Mayor Karen Sorensen signed the letter that Rosin sent to the provincial government this week.

“The Town of Banff continues to fully support Roam transit and the great success we’ve had with bus mass transit – and we want to continue to see that grow,” Sorensen said.

“With that being said, there is a concept out there to bring passenger rail back to Banff from Calgary, and if that is an option that different levels of government are exploring, then I’m happy to see them explore that further and see what it looks like.”

Jan and Adam Waterous, who under the umbrella of their personal financial holding company Liricon Capital have been spearheading the return of passenger rail, also signed onto the letter.

"Liricon continues to believe that the re-introduction of passenger rail will be integral to creating the green transit laboratory that we envision at the Banff Train Station," said Jan.

"Passenger rail, along with intercept parking and aerial transit to Norquay, will collectively help to pedestrianization Banff National Park and support the long-term ecological integrity of the region."

Meanwhile, an earlier study commissioned by Calgary Economic Development referenced on Rosin’s letter suggested that 84 per cent of people landing at Calgary airport with plans to travel to the mountains head directly to Banff, bypassing Calgary and surrounding communities.

That same study indicated that if there was a passenger railway line departing from the airport with a stop in downtown Calgary prior to heading to the Rockies, it could bring as much as $1 billion of economic impact to the city every year.

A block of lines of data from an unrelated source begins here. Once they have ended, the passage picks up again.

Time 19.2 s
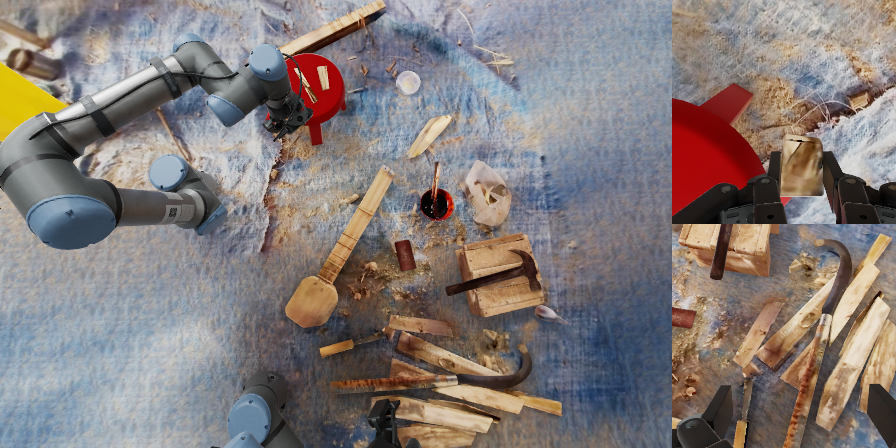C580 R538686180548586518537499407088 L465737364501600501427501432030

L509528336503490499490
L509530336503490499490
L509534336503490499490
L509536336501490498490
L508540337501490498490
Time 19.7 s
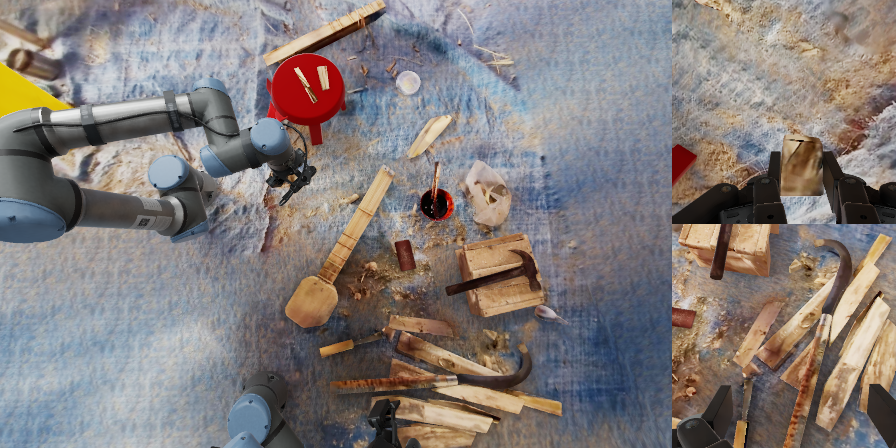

According to the letter sent to Alberta Transportation, that number doesn’t include the potential additional economic impact for the other communities of Banff, Canmore, Cochrane and Morley along the line.

“We are optimistic that this project could serve as a means to not only sustainability grow our tourism industry in Alberta, but also increase job opportunities, labour accessibility and mobility go Albertans along this route,” it stated.

Alberta Transportation did not respond to the Outlook’s request for comment.